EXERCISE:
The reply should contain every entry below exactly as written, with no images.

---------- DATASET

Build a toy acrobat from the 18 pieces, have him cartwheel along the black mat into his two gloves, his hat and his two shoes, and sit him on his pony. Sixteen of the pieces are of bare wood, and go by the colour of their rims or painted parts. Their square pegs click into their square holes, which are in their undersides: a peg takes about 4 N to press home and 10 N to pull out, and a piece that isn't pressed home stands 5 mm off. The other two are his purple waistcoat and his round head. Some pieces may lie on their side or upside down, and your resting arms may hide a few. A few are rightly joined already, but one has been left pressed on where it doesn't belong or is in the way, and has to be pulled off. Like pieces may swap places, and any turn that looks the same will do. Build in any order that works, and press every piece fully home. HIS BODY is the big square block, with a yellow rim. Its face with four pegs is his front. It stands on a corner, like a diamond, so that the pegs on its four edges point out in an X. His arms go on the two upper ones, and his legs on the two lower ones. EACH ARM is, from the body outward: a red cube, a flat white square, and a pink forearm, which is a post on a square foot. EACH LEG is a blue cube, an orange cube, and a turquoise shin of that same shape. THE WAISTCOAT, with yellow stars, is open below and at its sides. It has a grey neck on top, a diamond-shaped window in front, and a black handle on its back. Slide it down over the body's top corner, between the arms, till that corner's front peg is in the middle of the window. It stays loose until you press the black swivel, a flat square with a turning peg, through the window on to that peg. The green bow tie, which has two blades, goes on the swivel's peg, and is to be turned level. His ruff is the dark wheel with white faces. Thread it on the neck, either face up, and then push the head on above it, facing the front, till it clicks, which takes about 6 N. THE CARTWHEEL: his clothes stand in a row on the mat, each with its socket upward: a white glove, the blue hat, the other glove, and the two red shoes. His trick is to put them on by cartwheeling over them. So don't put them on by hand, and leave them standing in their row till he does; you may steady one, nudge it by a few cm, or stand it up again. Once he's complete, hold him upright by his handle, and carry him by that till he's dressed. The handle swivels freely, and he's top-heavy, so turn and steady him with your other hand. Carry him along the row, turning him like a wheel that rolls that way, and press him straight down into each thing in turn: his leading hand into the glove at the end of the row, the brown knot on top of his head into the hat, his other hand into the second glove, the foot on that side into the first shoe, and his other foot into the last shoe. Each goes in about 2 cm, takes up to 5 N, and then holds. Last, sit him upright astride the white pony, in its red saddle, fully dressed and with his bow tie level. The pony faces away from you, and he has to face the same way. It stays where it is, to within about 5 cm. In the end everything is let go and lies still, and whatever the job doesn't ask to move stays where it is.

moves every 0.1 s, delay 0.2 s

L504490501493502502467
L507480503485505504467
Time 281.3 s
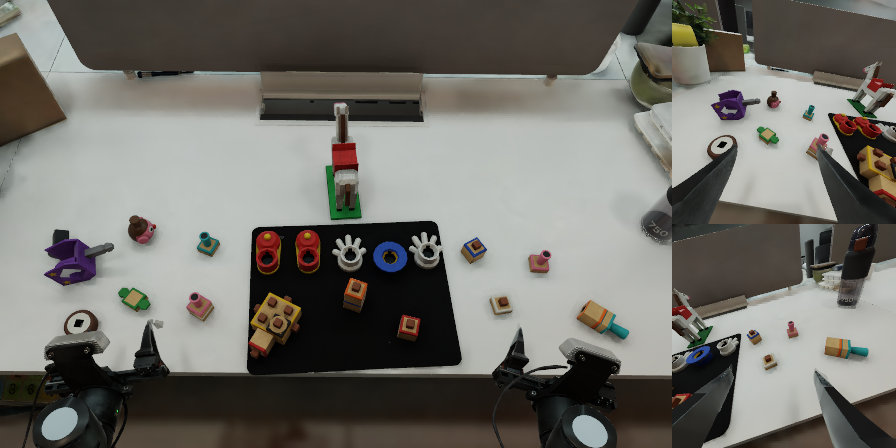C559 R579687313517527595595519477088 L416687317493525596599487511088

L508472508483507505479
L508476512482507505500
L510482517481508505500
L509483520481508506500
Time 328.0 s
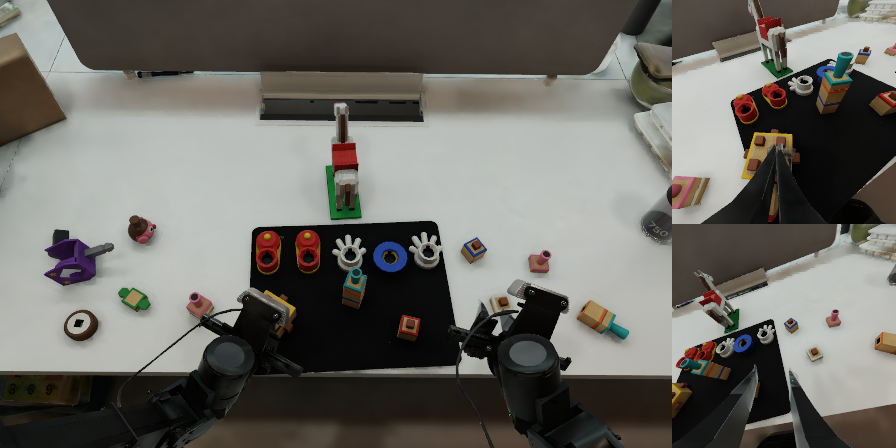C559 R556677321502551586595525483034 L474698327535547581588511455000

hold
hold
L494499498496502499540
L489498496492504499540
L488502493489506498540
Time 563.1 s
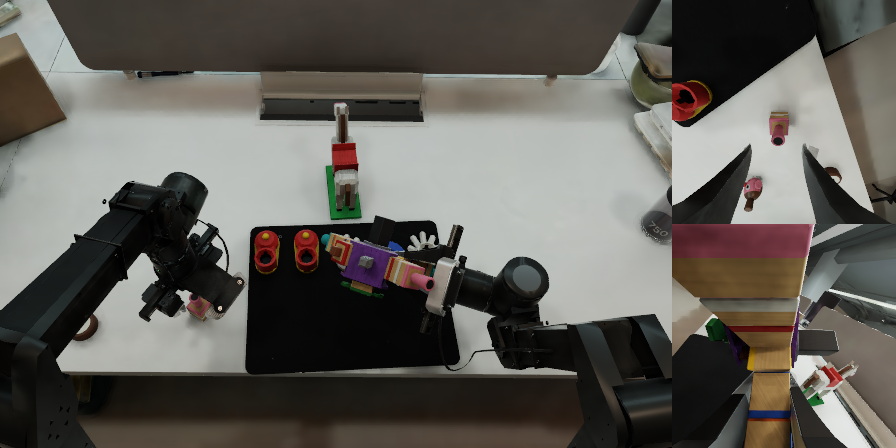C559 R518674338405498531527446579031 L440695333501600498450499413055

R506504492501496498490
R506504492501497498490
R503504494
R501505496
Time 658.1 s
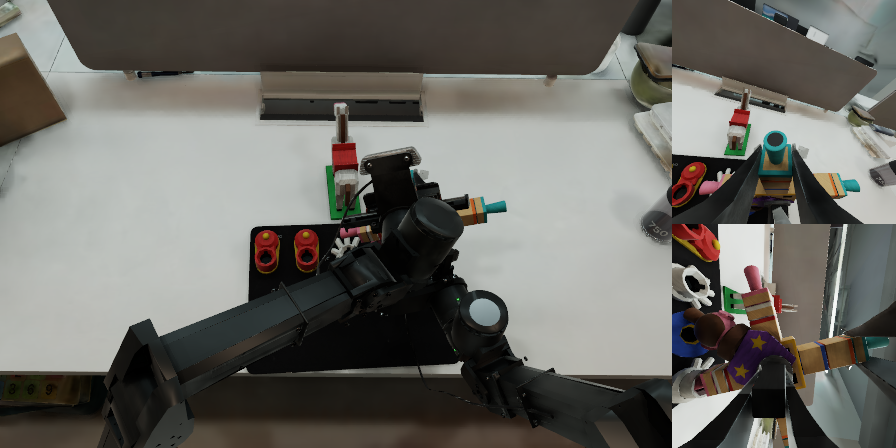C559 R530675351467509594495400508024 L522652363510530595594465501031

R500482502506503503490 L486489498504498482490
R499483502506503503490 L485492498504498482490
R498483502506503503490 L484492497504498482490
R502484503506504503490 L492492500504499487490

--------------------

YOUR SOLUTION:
Build a toy acrobat from the 18 pieces, have him cartwheel along the black mat into his two gloves, his hat and his two shoes, and sit him on his pony. Sixteen of the pieces are of bare wood, and go by the colour of their rims or painted parts. Their square pegs click into their square holes, which are in their undersides: a peg takes about 4 N to press home and 10 N to pull out, and a piece that isn't pressed home stands 5 mm off. The other two are his purple waistcoat and his round head. Some pieces may lie on their side or upside down, and your resting arms may hide a few. A few are rightly joined already, but one has been left pressed on where it doesn't belong or is in the way, and has to be pulled off. Like pieces may swap places, and any turn that looks the same will do. Build in any order that works, and press every piece fully home. HIS BODY is the big square block, with a yellow rim. Its face with four pegs is his front. It stands on a corner, like a diamond, so that the pegs on its four edges point out in an X. His arms go on the two upper ones, and his legs on the two lower ones. EACH ARM is, from the body outward: a red cube, a flat white square, and a pink forearm, which is a post on a square foot. EACH LEG is a blue cube, an orange cube, and a turquoise shin of that same shape. THE WAISTCOAT, with yellow stars, is open below and at its sides. It has a grey neck on top, a diamond-shaped window in front, and a black handle on its back. Slide it down over the body's top corner, between the arms, till that corner's front peg is in the middle of the window. It stays loose until you press the black swivel, a flat square with a turning peg, through the window on to that peg. The green bow tie, which has two blades, goes on the swivel's peg, and is to be turned level. His ruff is the dark wheel with white faces. Thread it on the neck, either face up, and then push the head on above it, facing the front, till it clicks, which takes about 6 N. THE CARTWHEEL: his clothes stand in a row on the mat, each with its socket upward: a white glove, the blue hat, the other glove, and the two red shoes. His trick is to put them on by cartwheeling over them. So don't put them on by hand, and leave them standing in their row till he does; you may steady one, nudge it by a few cm, or stand it up again. Once he's complete, hold him upright by his handle, and carry him by that till he's dressed. The handle swivels freely, and he's top-heavy, so turn and steady him with your other hand. Carry him along the row, turning him like a wheel that rolls that way, and press him straight down into each thing in turn: his leading hand into the glove at the end of the row, the brown knot on top of his head into the hat, his other hand into the second glove, the foot on that side into the first shoe, and his other foot into the last shoe. Each goes in about 2 cm, takes up to 5 N, and then holds. Last, sit him upright astride the white pony, in its red saddle, fully dressed and with his bow tie level. The pony faces away from you, and he has to face the same way. It stays where it is, to within about 5 cm. In the end everything is let go and lies still, and whatever the job doesn't ask to move stays where it is.

moves every 0.1 s, delay 0.2 s

L504490501493502502467
L507480503485505504467
Time 281.3 s
C559 R579687313517527595595519477088 L416687317493525596599487511088

L508472508483507505479
L508476512482507505500
L510482517481508505500
L509483520481508506500
Time 328.0 s
C559 R556677321502551586595525483034 L474698327535547581588511455000

hold
hold
L494499498496502499540
L489498496492504499540
L488502493489506498540
Time 563.1 s
C559 R518674338405498531527446579031 L440695333501600498450499413055

R506504492501496498490
R506504492501497498490
R503504494
R501505496
Time 658.1 s
C559 R530675351467509594495400508024 L522652363510530595594465501031

R500482502506503503490 L486489498504498482490
R499483502506503503490 L485492498504498482490
R498483502506503503490 L484492497504498482490
R502484503506504503490 L492492500504499487490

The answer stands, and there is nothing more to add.